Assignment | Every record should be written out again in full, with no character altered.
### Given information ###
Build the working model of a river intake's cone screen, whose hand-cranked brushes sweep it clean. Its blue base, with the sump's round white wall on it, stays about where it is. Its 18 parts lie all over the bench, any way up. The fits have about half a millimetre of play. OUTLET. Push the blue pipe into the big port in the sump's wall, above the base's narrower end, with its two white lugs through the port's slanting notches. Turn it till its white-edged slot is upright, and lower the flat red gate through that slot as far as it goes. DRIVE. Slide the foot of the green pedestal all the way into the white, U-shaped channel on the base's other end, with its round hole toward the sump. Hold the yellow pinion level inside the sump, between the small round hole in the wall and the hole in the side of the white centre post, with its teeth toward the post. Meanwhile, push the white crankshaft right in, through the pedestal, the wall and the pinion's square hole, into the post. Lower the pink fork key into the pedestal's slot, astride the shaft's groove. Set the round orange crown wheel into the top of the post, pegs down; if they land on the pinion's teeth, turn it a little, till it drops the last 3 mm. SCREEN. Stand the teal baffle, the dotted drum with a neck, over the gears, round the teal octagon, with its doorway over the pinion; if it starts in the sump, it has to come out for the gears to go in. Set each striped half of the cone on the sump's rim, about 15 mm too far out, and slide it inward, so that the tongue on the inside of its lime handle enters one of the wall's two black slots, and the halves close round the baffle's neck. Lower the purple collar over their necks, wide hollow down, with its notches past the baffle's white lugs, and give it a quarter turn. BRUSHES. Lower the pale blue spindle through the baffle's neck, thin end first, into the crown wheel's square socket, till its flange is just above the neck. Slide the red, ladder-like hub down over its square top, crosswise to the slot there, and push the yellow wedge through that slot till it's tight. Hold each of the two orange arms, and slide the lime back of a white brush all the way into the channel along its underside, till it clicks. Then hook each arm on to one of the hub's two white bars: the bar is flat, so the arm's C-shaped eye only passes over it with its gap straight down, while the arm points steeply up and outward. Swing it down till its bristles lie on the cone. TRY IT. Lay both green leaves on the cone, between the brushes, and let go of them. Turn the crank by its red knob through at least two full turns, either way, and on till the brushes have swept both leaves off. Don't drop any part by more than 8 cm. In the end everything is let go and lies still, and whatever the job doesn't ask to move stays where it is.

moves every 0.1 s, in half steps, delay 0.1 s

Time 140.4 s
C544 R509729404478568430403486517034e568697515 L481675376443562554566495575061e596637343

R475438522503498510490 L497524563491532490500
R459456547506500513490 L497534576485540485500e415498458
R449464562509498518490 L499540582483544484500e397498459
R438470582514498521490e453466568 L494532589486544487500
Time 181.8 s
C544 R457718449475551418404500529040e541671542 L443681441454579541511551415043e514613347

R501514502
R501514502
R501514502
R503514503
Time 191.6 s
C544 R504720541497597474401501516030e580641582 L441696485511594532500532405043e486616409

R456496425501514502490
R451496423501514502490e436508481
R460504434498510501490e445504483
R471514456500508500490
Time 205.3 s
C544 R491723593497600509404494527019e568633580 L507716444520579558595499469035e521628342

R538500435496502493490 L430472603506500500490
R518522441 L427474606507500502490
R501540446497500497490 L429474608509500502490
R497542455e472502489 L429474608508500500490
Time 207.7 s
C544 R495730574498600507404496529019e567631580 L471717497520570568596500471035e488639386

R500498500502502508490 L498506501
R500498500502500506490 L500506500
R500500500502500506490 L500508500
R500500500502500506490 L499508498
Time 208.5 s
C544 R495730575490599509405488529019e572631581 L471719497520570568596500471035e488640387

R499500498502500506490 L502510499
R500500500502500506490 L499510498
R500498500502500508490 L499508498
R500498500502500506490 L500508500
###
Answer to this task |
Build the working model of a river intake's cone screen, whose hand-cranked brushes sweep it clean. Its blue base, with the sump's round white wall on it, stays about where it is. Its 18 parts lie all over the bench, any way up. The fits have about half a millimetre of play. OUTLET. Push the blue pipe into the big port in the sump's wall, above the base's narrower end, with its two white lugs through the port's slanting notches. Turn it till its white-edged slot is upright, and lower the flat red gate through that slot as far as it goes. DRIVE. Slide the foot of the green pedestal all the way into the white, U-shaped channel on the base's other end, with its round hole toward the sump. Hold the yellow pinion level inside the sump, between the small round hole in the wall and the hole in the side of the white centre post, with its teeth toward the post. Meanwhile, push the white crankshaft right in, through the pedestal, the wall and the pinion's square hole, into the post. Lower the pink fork key into the pedestal's slot, astride the shaft's groove. Set the round orange crown wheel into the top of the post, pegs down; if they land on the pinion's teeth, turn it a little, till it drops the last 3 mm. SCREEN. Stand the teal baffle, the dotted drum with a neck, over the gears, round the teal octagon, with its doorway over the pinion; if it starts in the sump, it has to come out for the gears to go in. Set each striped half of the cone on the sump's rim, about 15 mm too far out, and slide it inward, so that the tongue on the inside of its lime handle enters one of the wall's two black slots, and the halves close round the baffle's neck. Lower the purple collar over their necks, wide hollow down, with its notches past the baffle's white lugs, and give it a quarter turn. BRUSHES. Lower the pale blue spindle through the baffle's neck, thin end first, into the crown wheel's square socket, till its flange is just above the neck. Slide the red, ladder-like hub down over its square top, crosswise to the slot there, and push the yellow wedge through that slot till it's tight. Hold each of the two orange arms, and slide the lime back of a white brush all the way into the channel along its underside, till it clicks. Then hook each arm on to one of the hub's two white bars: the bar is flat, so the arm's C-shaped eye only passes over it with its gap straight down, while the arm points steeply up and outward. Swing it down till its bristles lie on the cone. TRY IT. Lay both green leaves on the cone, between the brushes, and let go of them. Turn the crank by its red knob through at least two full turns, either way, and on till the brushes have swept both leaves off. Don't drop any part by more than 8 cm. In the end everything is let go and lies still, and whatever the job doesn't ask to move stays where it is.

moves every 0.1 s, in half steps, delay 0.1 s

Time 140.4 s
C544 R509729404478568430403486517034e568697515 L481675376443562554566495575061e596637343

R475438522503498510490 L497524563491532490500
R459456547506500513490 L497534576485540485500e415498458
R449464562509498518490 L499540582483544484500e397498459
R438470582514498521490e453466568 L494532589486544487500
Time 181.8 s
C544 R457718449475551418404500529040e541671542 L443681441454579541511551415043e514613347

R501514502
R501514502
R501514502
R503514503
Time 191.6 s
C544 R504720541497597474401501516030e580641582 L441696485511594532500532405043e486616409

R456496425501514502490
R451496423501514502490e436508481
R460504434498510501490e445504483
R471514456500508500490
Time 205.3 s
C544 R491723593497600509404494527019e568633580 L507716444520579558595499469035e521628342

R538500435496502493490 L430472603506500500490
R518522441 L427474606507500502490
R501540446497500497490 L429474608509500502490
R497542455e472502489 L429474608508500500490
Time 207.7 s
C544 R495730574498600507404496529019e567631580 L471717497520570568596500471035e488639386

R500498500502502508490 L498506501
R500498500502500506490 L500506500
R500500500502500506490 L500508500
R500500500502500506490 L499508498
Time 208.5 s
C544 R495730575490599509405488529019e572631581 L471719497520570568596500471035e488640387

R499500498502500506490 L502510499
R500500500502500506490 L499510498
R500498500502500508490 L499508498
R500498500502500506490 L500508500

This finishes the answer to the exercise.